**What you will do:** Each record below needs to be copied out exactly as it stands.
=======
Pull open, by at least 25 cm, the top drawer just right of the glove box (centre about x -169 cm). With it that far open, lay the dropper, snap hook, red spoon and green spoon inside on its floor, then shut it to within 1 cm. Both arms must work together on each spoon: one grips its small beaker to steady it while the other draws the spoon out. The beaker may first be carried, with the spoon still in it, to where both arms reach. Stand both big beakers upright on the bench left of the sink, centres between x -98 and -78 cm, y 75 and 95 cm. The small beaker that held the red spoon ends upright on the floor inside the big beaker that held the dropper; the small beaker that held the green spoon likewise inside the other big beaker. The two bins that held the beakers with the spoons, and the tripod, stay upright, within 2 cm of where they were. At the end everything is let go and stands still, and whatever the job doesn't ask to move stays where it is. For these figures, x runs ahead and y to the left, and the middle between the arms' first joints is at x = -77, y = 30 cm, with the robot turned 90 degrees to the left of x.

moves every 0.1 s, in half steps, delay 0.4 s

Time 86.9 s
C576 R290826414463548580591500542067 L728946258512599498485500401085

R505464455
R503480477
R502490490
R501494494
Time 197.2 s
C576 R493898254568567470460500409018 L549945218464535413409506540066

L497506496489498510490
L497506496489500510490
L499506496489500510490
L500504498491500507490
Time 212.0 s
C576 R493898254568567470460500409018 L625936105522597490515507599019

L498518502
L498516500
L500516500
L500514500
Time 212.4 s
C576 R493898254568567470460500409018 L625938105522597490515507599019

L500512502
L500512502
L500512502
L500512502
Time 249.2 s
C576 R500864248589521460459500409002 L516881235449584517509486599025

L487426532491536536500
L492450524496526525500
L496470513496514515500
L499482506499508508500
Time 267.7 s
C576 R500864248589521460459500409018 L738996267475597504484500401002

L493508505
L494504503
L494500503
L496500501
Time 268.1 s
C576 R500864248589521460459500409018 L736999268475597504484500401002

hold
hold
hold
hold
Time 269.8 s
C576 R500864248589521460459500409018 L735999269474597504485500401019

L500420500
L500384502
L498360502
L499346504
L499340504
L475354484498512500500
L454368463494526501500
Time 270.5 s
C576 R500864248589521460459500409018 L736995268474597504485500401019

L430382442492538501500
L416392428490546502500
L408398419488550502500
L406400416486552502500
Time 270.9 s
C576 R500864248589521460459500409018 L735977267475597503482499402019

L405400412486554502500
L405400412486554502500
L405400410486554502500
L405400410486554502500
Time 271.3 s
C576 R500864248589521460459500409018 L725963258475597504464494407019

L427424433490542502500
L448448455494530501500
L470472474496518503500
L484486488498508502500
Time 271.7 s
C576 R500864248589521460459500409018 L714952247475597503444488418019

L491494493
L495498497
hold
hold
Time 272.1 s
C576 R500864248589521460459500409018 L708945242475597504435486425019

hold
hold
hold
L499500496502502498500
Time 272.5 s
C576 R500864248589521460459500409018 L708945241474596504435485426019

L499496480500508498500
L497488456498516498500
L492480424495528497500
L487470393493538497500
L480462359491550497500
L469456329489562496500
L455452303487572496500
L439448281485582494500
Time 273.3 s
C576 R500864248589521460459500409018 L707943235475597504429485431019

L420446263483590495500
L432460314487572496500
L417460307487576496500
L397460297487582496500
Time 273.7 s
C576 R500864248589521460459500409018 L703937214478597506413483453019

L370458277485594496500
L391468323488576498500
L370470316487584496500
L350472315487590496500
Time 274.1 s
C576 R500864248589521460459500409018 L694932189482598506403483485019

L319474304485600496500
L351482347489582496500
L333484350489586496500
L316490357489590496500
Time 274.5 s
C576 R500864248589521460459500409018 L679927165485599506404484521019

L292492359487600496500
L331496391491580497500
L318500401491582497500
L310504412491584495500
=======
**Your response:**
Pull open, by at least 25 cm, the top drawer just right of the glove box (centre about x -169 cm). With it that far open, lay the dropper, snap hook, red spoon and green spoon inside on its floor, then shut it to within 1 cm. Both arms must work together on each spoon: one grips its small beaker to steady it while the other draws the spoon out. The beaker may first be carried, with the spoon still in it, to where both arms reach. Stand both big beakers upright on the bench left of the sink, centres between x -98 and -78 cm, y 75 and 95 cm. The small beaker that held the red spoon ends upright on the floor inside the big beaker that held the dropper; the small beaker that held the green spoon likewise inside the other big beaker. The two bins that held the beakers with the spoons, and the tripod, stay upright, within 2 cm of where they were. At the end everything is let go and stands still, and whatever the job doesn't ask to move stays where it is. For these figures, x runs ahead and y to the left, and the middle between the arms' first joints is at x = -77, y = 30 cm, with the robot turned 90 degrees to the left of x.

moves every 0.1 s, in half steps, delay 0.4 s

Time 86.9 s
C576 R290826414463548580591500542067 L728946258512599498485500401085

R505464455
R503480477
R502490490
R501494494
Time 197.2 s
C576 R493898254568567470460500409018 L549945218464535413409506540066

L497506496489498510490
L497506496489500510490
L499506496489500510490
L500504498491500507490
Time 212.0 s
C576 R493898254568567470460500409018 L625936105522597490515507599019

L498518502
L498516500
L500516500
L500514500
Time 212.4 s
C576 R493898254568567470460500409018 L625938105522597490515507599019

L500512502
L500512502
L500512502
L500512502
Time 249.2 s
C576 R500864248589521460459500409002 L516881235449584517509486599025

L487426532491536536500
L492450524496526525500
L496470513496514515500
L499482506499508508500
Time 267.7 s
C576 R500864248589521460459500409018 L738996267475597504484500401002

L493508505
L494504503
L494500503
L496500501
Time 268.1 s
C576 R500864248589521460459500409018 L736999268475597504484500401002

hold
hold
hold
hold
Time 269.8 s
C576 R500864248589521460459500409018 L735999269474597504485500401019

L500420500
L500384502
L498360502
L499346504
L499340504
L475354484498512500500
L454368463494526501500
Time 270.5 s
C576 R500864248589521460459500409018 L736995268474597504485500401019

L430382442492538501500
L416392428490546502500
L408398419488550502500
L406400416486552502500
Time 270.9 s
C576 R500864248589521460459500409018 L735977267475597503482499402019

L405400412486554502500
L405400412486554502500
L405400410486554502500
L405400410486554502500
Time 271.3 s
C576 R500864248589521460459500409018 L725963258475597504464494407019

L427424433490542502500
L448448455494530501500
L470472474496518503500
L484486488498508502500
Time 271.7 s
C576 R500864248589521460459500409018 L714952247475597503444488418019

L491494493
L495498497
hold
hold
Time 272.1 s
C576 R500864248589521460459500409018 L708945242475597504435486425019

hold
hold
hold
L499500496502502498500
Time 272.5 s
C576 R500864248589521460459500409018 L708945241474596504435485426019

L499496480500508498500
L497488456498516498500
L492480424495528497500
L487470393493538497500
L480462359491550497500
L469456329489562496500
L455452303487572496500
L439448281485582494500
Time 273.3 s
C576 R500864248589521460459500409018 L707943235475597504429485431019

L420446263483590495500
L432460314487572496500
L417460307487576496500
L397460297487582496500
Time 273.7 s
C576 R500864248589521460459500409018 L703937214478597506413483453019

L370458277485594496500
L391468323488576498500
L370470316487584496500
L350472315487590496500
Time 274.1 s
C576 R500864248589521460459500409018 L694932189482598506403483485019

L319474304485600496500
L351482347489582496500
L333484350489586496500
L316490357489590496500
Time 274.5 s
C576 R500864248589521460459500409018 L679927165485599506404484521019

L292492359487600496500
L331496391491580497500
L318500401491582497500
L310504412491584495500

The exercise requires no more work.